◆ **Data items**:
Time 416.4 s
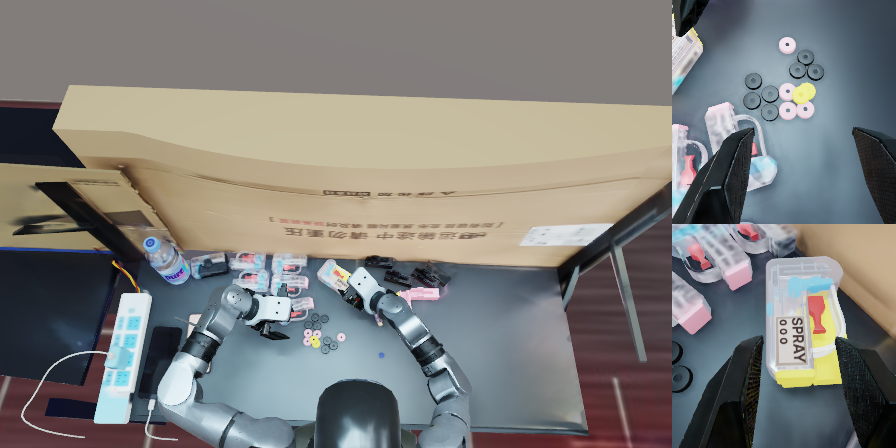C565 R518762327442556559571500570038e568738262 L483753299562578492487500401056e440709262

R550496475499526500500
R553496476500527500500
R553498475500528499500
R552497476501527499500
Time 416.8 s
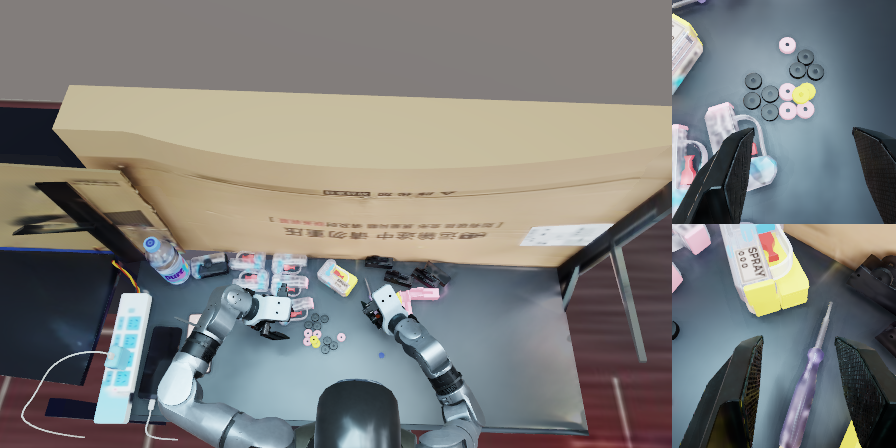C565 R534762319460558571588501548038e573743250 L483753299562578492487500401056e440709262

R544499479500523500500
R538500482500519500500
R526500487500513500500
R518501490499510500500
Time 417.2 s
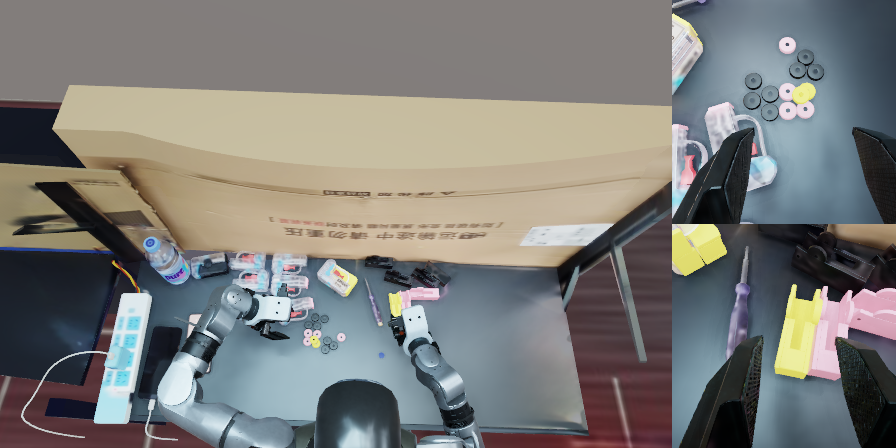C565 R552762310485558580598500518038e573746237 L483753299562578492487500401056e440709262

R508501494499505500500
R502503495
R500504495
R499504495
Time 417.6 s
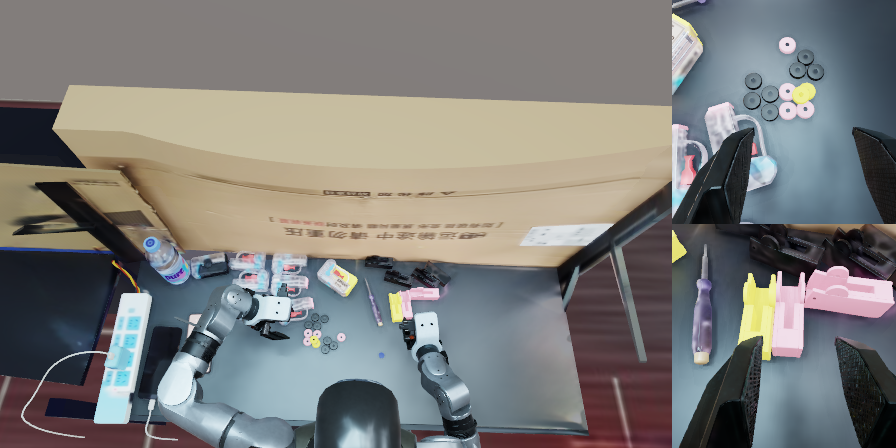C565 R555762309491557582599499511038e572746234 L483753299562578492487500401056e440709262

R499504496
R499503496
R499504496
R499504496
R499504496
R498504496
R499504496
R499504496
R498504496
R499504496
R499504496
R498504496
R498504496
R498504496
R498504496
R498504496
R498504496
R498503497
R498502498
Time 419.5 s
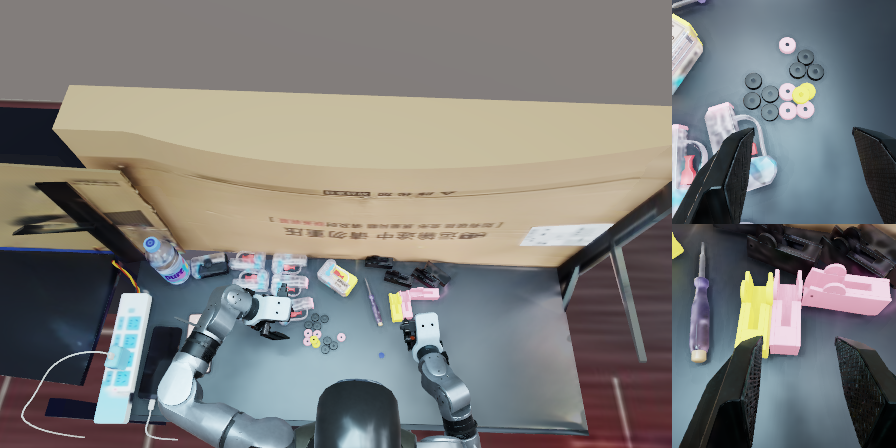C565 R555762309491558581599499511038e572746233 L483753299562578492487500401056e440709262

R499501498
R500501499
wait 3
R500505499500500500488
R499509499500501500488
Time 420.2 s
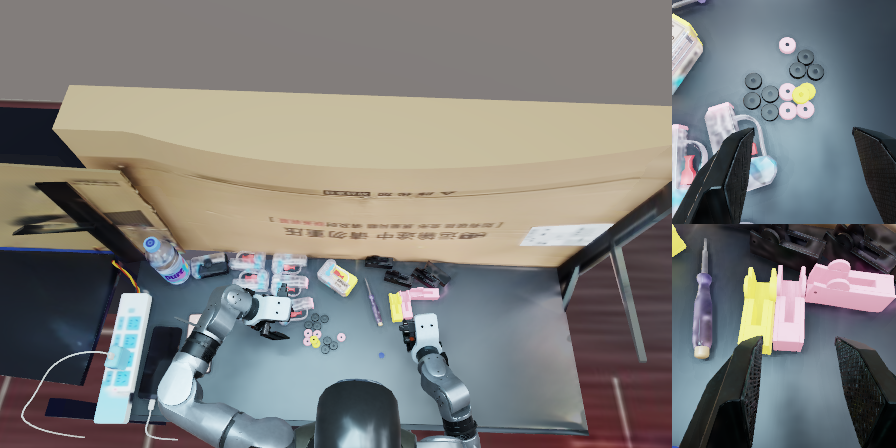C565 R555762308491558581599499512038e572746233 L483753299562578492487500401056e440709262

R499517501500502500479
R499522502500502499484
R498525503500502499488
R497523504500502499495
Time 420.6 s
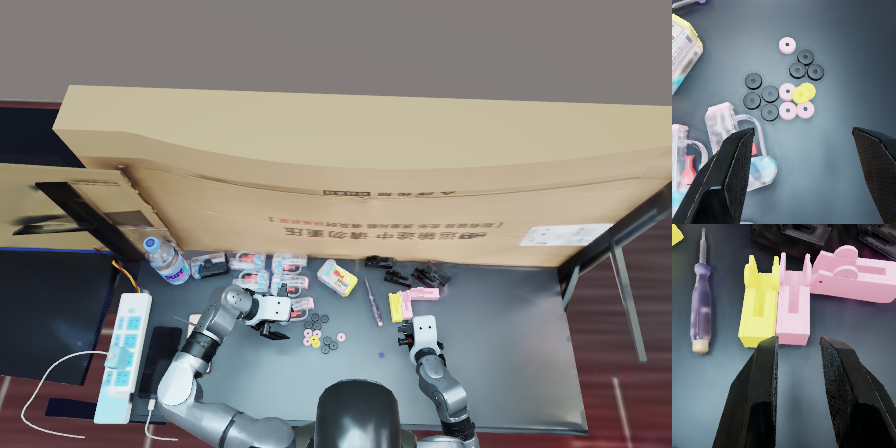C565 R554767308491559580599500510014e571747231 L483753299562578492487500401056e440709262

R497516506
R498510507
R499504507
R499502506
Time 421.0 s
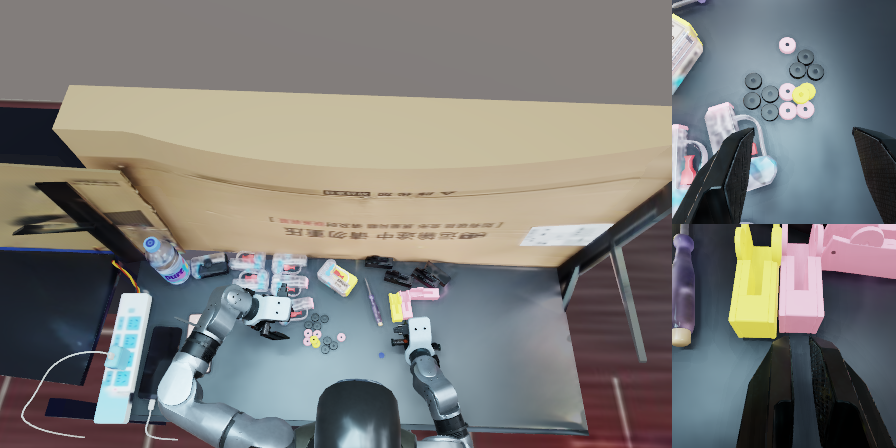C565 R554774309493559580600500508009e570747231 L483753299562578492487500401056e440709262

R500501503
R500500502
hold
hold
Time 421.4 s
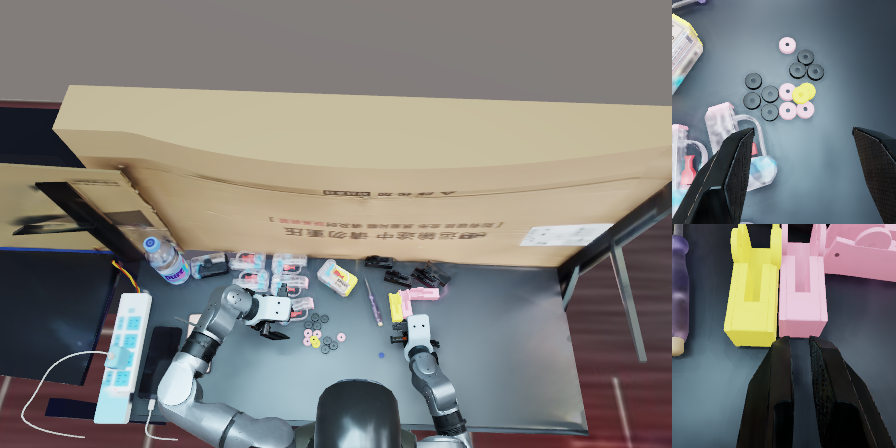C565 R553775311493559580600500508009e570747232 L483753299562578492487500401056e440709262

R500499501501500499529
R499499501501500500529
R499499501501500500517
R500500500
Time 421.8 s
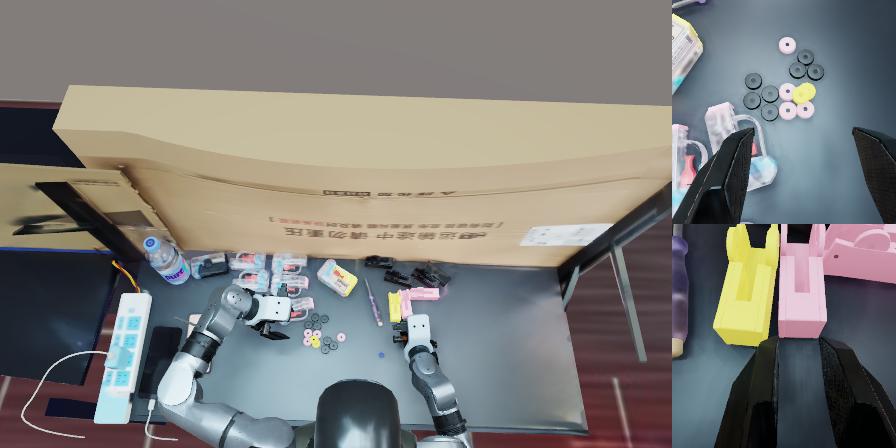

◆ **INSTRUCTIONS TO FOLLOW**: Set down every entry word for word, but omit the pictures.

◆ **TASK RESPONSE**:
Time 416.4 s
C565 R518762327442556559571500570038e568738262 L483753299562578492487500401056e440709262

R550496475499526500500
R553496476500527500500
R553498475500528499500
R552497476501527499500
Time 416.8 s
C565 R534762319460558571588501548038e573743250 L483753299562578492487500401056e440709262

R544499479500523500500
R538500482500519500500
R526500487500513500500
R518501490499510500500
Time 417.2 s
C565 R552762310485558580598500518038e573746237 L483753299562578492487500401056e440709262

R508501494499505500500
R502503495
R500504495
R499504495
Time 417.6 s
C565 R555762309491557582599499511038e572746234 L483753299562578492487500401056e440709262

R499504496
R499503496
R499504496
R499504496
R499504496
R498504496
R499504496
R499504496
R498504496
R499504496
R499504496
R498504496
R498504496
R498504496
R498504496
R498504496
R498504496
R498503497
R498502498
Time 419.5 s
C565 R555762309491558581599499511038e572746233 L483753299562578492487500401056e440709262

R499501498
R500501499
wait 3
R500505499500500500488
R499509499500501500488
Time 420.2 s
C565 R555762308491558581599499512038e572746233 L483753299562578492487500401056e440709262

R499517501500502500479
R499522502500502499484
R498525503500502499488
R497523504500502499495
Time 420.6 s
C565 R554767308491559580599500510014e571747231 L483753299562578492487500401056e440709262

R497516506
R498510507
R499504507
R499502506
Time 421.0 s
C565 R554774309493559580600500508009e570747231 L483753299562578492487500401056e440709262

R500501503
R500500502
hold
hold
Time 421.4 s
C565 R553775311493559580600500508009e570747232 L483753299562578492487500401056e440709262

R500499501501500499529
R499499501501500500529
R499499501501500500517
R500500500
Time 421.8 s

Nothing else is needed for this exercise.